IDD s’implique dans la participation des citoyens au Maroc !

Typographie

Le projet Démocratie Participative - mis en œuvre par le réseau IDD, l’Institut de Formation des Agents de Développement (IFAD), et le CCFD Terre Solidaire, et co-financé par l’Union Européenne et l’Agence Française de Développement - visait à expérimenter des processus de concertation dans 4 communes du Maroc : Figuig, Tamanarte, Souk L’khmiss Dades et Iqaddar, avec la participation d’élus, d’acteurs associatifs et membres du réseau IDD (France et Maroc). Une attention toute particulière a été portée à la participation des femmes et des jeunes.

Quelles démarches ont été expérimentés dans ce projet pour favoriser la concertation et la participation ?

Dans chaque territoire, un accompagnateur a été choisi pour travailler en proximité avec les structures dans les territoires identifiés, pour former les associations ainsi que les élus et les acteurs publics locaux. Suite à cette formation, des lieux de dialogue et d’échange sur les problématiques locales ont été mis en place.

Ce projet se base sur quatre composantes :

  • Le renforcement des capacités des acteurs par des formations nationales :

- Au Maroc, des formations ont été menées sur les projets associatifs, l’environnement institutionnel et l’introduction à la démarche et aux mécanismes participatifs.

- En France, la focale s’est faite sur la gouvernance associative, les politiques publiques au Maroc, et les méthodes d’élaboration de plan d’action pour les communes.

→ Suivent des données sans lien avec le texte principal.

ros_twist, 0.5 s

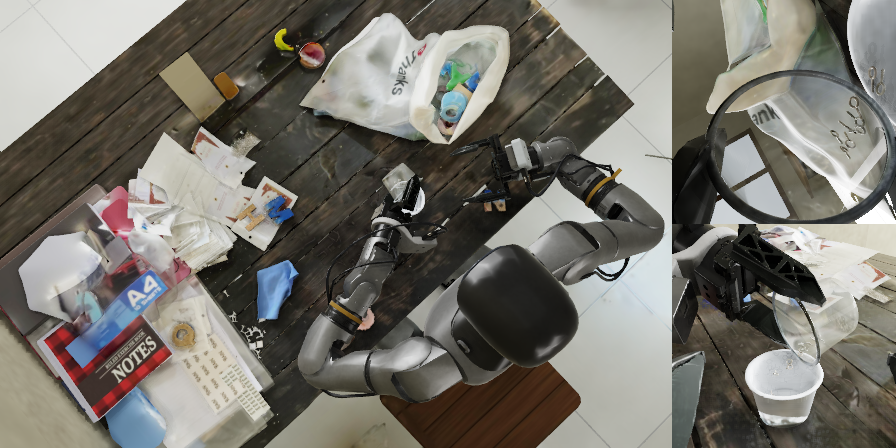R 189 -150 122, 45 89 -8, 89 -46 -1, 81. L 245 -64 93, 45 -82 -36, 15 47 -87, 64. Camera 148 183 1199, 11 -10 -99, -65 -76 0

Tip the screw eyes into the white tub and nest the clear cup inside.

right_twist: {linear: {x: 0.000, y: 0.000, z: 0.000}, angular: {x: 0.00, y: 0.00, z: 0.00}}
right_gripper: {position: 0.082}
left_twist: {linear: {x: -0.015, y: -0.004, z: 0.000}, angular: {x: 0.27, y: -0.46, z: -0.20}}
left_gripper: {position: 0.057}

  • Des rencontres et séminaires régionaux sur les principes de la gouvernance locale et les démarches de concertation, adaptés aux spécificités de chaque territoire.
  • Temps de concertation, de bilan et de réorientation avec les acteurs et les porteurs de projets au niveau national et international, avec des échanges d’expériences en France (Paris et Nancy) au Maroc (Aït Ouallal et Tamazmout), et un séminaire international à mi-parcours à Zagora.
  • Accompagnement de proximité des acteurs dans les territoires, notamment au niveau des communes.

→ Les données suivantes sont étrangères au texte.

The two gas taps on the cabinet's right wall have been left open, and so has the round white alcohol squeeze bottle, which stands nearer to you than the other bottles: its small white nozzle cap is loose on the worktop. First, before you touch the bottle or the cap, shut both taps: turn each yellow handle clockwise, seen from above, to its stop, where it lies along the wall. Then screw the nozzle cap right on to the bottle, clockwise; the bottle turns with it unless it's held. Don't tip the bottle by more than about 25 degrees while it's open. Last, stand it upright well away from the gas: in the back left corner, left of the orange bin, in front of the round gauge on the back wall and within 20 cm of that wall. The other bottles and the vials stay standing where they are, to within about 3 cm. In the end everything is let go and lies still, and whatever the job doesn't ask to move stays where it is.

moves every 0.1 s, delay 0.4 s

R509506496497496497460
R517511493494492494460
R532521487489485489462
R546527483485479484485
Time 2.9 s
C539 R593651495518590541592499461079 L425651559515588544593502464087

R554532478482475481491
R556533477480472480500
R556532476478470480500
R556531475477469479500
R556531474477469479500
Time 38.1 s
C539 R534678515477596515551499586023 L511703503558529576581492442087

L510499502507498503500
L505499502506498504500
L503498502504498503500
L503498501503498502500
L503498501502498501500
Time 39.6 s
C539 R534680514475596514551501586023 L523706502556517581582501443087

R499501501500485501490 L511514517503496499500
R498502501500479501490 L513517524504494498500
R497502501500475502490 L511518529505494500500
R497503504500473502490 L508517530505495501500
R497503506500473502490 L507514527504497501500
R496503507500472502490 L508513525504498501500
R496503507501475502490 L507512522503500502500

Quels ont été les résultats ?

Tout ce qui a été fait a poussé à l’adhésion des conseils communaux et des acteurs associatifs à cette philosophie de la participation et à la mise en pratique de la démarche cela dans la dernière année du projet.

Dans l’ensemble, cela a contribué à diffuser une « culture locale » de la concertation et de la participation. Le projet a permis de mieux sensibiliser les associations françaises et marocaines grâce en particulier aux différentes sessions de formation. Les ateliers d’échanges et de concertation ont permis un rapprochement et un meilleur partenariat entre les associations dans les deux rives.